Still, even offering the public upload option is a serious concern. They'd be better suited offering a download with free tier limitations.
Amazon used to (and may still) block access from their corporate network to any pastebin they could find, to try to stop engineers from using them to share code. They'd had too much stuff leak out that way, including API keys.
I once browsed around a local Scribdb equivalent and found tons of internal corporate and government-related documents that I'm pretty sure shouldn't be floating around on the public Internet; I bet they got indexed and included there because of some checkbox or TOC line item on a free PDF conversion tool.
I can recommend the Eclipse MAT tool if you want to do this kind of thing locally. A little awkward when you need to do advanced searches through the heap, but generally pretty good.

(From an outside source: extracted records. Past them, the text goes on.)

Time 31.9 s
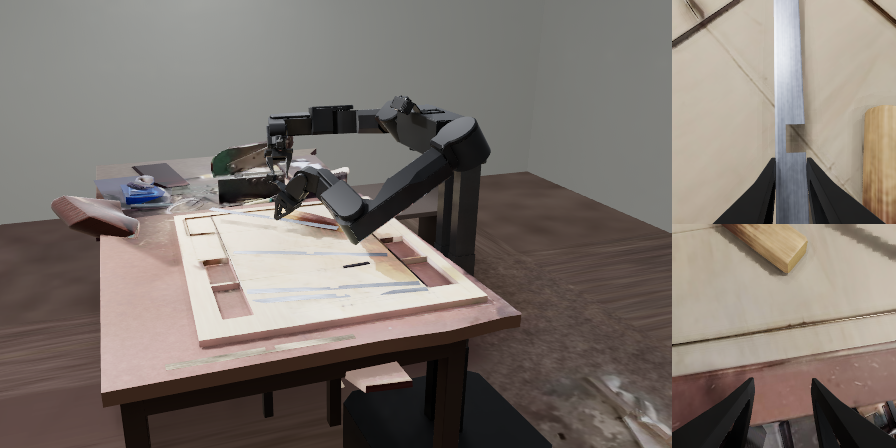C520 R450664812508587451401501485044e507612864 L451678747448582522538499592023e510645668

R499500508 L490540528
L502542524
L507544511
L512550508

The tool will list objects on the heap, their path to the GC roots and allocation stack trace. That is usually sufficient to solve the memory leak. No need to create a large HPROF file or upload data to a server. Everything can be done in the shell.
I have a JavaFX app which is consuming far more memory than the heap allocates... even when I set Xmx. For example, with java -Xmx64m I can see that the app runs just fine, but it still consumes over 200MB according to the OS (checked with htop and with Mac's System Monitor). Does anyone know a tool to help find out why the JVM is holding on to so much memory beyond the heap, or how to make the JVM use less native memory?
I've found out that vmmap (as shown here[1]) is only a little helpful, as it has so much info I can't really make sense of it... and I also found this[2] answer on StackOverflow that was very helpful as it lets me see the native memory allocation by the JVM... but all I know now is that less than half of my JVM memory consumption is the actual heap: the rest is thread stacks (huge for JavaFX - around 50MB for my app), GC-allocated memory and around 25MB of class definitions!
That's the oldest tool in the Java dev toolbox... but it only shows heap usage and metaspace. Also, after Java 9+ they seem to have retired jvisualvm and the tool to use now is https://wiki.openjdk.java.net/display/jmc/Main
Yeah, I saw that... last release was just a few days ago... I thought that since the Java standard distribution stopped shipping it, it would just die off and JMC would become the new standard tool... knowing that it's still alive makes me very happy, especially after Oracle fired the whole team working on JMC[1] immediately after open-sourcing it..
However, in the VisualVM downloads page[2], they say:
"VisualVM has also been distributed in Oracle JDK 6~8 as Java VisualVM. It has been discontinued in Oracle JDK 9. See the Upgrading Java VisualVM page to learn how to upgrade to the latest VisualVM."
That's confusing wording: it sounds like they did "discontinue" something... I think they mean it just stopped being bundled with the JVM, which is not the same thing as discontinuing it.
I've used this a couple of times to profile running servers. Not perfect but it lets you profile memory and cpu usage. Visualvm is a PITA to get working over ssh.
Uploading a bunch of stack traces to generate a flame map is one thing, but the heap can have secrets and keys and so on in memory.